ENQUÊTE / L'exorcisme Catholique au XXIème siècle...
CONJURER LE DIABLE: DE LA FICTION A LA PSYCHANALYSE
Il y a un engouement collectif pour les récits d'exorcisme. Mais pour la plupart des gens, cela relève de la fiction ou de croyances primitives et mystiques. Pourtant la pratique est bel et bien reconnue par l'Eglise Catholique du XXIème siècle, même si elle accepte aujourd'hui une part de psychanalyse.
Des têtes qui tournent à 180 degrés, des convulsions spectaculaires, des croix qui se mettent à fumer, des prêtres qui luttent grâce à l’eau bénite contre des corps déformés par le Diable... Le concept d’exorcisme évoque bien des fantaisies. De fait, la plupart des gens ne connaissent la pratique que par le biais des romans, légendes ou autres blockbusters hollywoodiens. « Cela existe hors de la fiction, mais seulement dans les sectes ou les religions dissidentes, les cultures traditionnelles. Et puis il y a beaucoup de charlatans, de marabouts qui profitent de la crédulité des gens... » répondrait le premier prêtre interrogé.

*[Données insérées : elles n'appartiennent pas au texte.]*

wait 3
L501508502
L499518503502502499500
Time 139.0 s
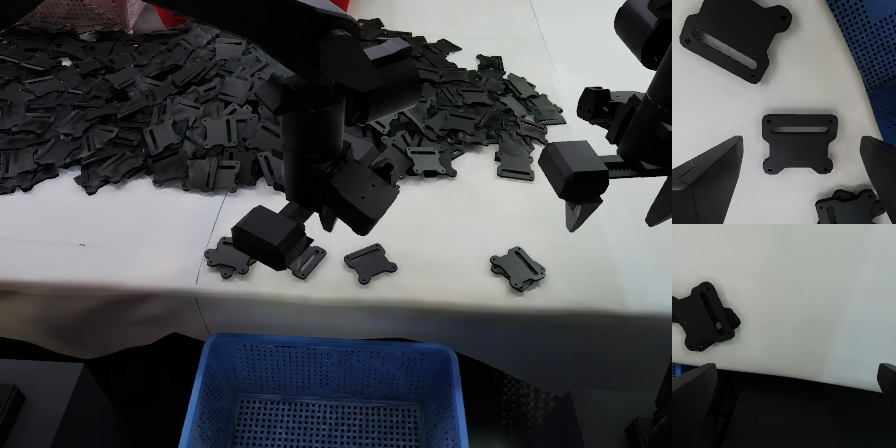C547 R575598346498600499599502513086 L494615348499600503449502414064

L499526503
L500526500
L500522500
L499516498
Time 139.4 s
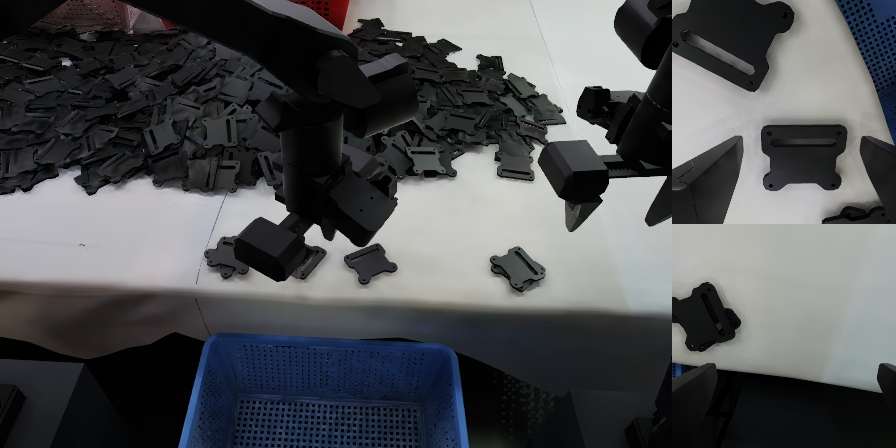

Pourtant, l’Eglise Catholique reconnait toujours cette pratique. Loin d’avoir été relégué aux rites traditionnels de l’Eglise médiévale, l’exorcisme est un sacramental canonique. Concrètement, chaque diocèse dans le monde possède un ou des prêtres exorcistes. Ceux-ci sont nommés par l’Evêque et seuls habilités à pratiquer. Si dans les usages, on n’exorcise plus beaucoup de monde, cela arrive encore. On peut alors se demander dans quelle mesure la discipline correspond à l’image que l’on en a fait.
Le Grand Exorcisme
Exorciser signifie conjurer le démon. L’Eglise distingue le Petit et le Grand Exorcisme. « Le petit exorcisme est présent notamment dans les bénédictions ou le baptême », explique Benoit Bourgine, professeur de Théologie à l’UCL. « En demandant au futur baptisé de renoncer à Satan ; ou à Dieu de protéger un objet ou une personne contre l’emprise du Mal ». Le Grand Exorcisme consiste à chasser le démon du corps d’une personne possédée. Contrairement au Petit Exorcisme, seul le prêtre exorciste peut le pratiquer.

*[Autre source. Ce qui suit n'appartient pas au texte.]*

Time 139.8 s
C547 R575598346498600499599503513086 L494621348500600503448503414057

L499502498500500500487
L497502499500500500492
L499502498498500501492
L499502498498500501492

Michel Paternostre est diacre. Il coordonne l’équipe exorciste du vicariat de Bruxelles et est membre de celle du vicariat du Brabant Wallon. « Le grand exorcisme est très rare, bien que les demandes soient nombreuses » nous explique-t-il. Près de quatre personnes par semaine appellent son équipe à l’aide, selon son estimation. Mais depuis ses 10 ans d’exercice, le rituel n’a jamais été pratiqué. « Le Père Verhaegen, que nous avons remplacé, en avait pratiqué deux durant sa carrière. »
Exorcisme et Psychiatrie
Dans la pratique, les exorcistes ont surtout un rôle d’écoute, et prient avec les gens en décrochage ou dans le besoin. Ils n’hésitent pas à renvoyer certaines personnes vers la psychanalyse, si cela semble nécessaire. On sait aujourd’hui que le diable n'est pas à l'origine de tous les troubles psychiques. Et l’Eglise reconnaît que celui qui se dit possédé a plus souvent besoin d’un psychiatre que d’un exorciste. Mais il arrive encore qu’un cas de possession soit officiellement reconnu. Lors du Concile Vatican II de 1965, il y a eu un décret à ce sujet. Le texte dit que « l'exorciste décidera avec prudence de la nécessité d'utiliser le rite d'exorcisme après avoir (...) consulté (...) des experts en matière spirituelle, et, s'il est jugé opportun, des spécialistes en science médicale et psychiatrique, qui ont le sens des réalités spirituelles ».
Gabriele Dom Amorth, exorciste en chef de l’Archidiocèse de Rome regrette cette règle. Pour lui, c’est en pratiquant le rituel qu’on peut être sûr de la possession, que « le Malin va montrer son vrai visage ». Les psychiatres condamnent cette position. Selon eux, si les troubles sont d’ordre médical, une telle pratique risque de perturber encore plus le patient.
Michel Paternostre dit travailler avec des psychiatres qui reconnaissent la dimension spirituelle de l’âme, et qui conçoivent que tout n’est pas guérissable par la médecine seule. « Sans doute des junguiens » nous précise Yves Le Clef, psychiatre. L’école de Carl Gustav Jung s’oppose à celle de Freud, plus rationnelle. « Jung est plus spirituel, il donne une réalité à l’âme et travaille sur l’inconscient. Son travail est proche de la pensée indienne, avec la notion de karma. On est dans la métapsychologie » explique le médecin.
Yves Le Clef ne croit pas aux phénomènes de possession mais accorde que certains cas seront mieux traités par un exorciste que par la médecine. « C’est une question de culture. Un jour, je me suis rendu compte qu’un de mes patients africain remettait tous ses problèmes sur le dos d’un mauvais sort qu’on lui avait jeté. Il en était convaincu de telle sorte que je n’aurais rien pu faire pour lui. Pour aller mieux, il lui fallait aller voir quelqu’un qui le convaincrait d’être libéré du mal ».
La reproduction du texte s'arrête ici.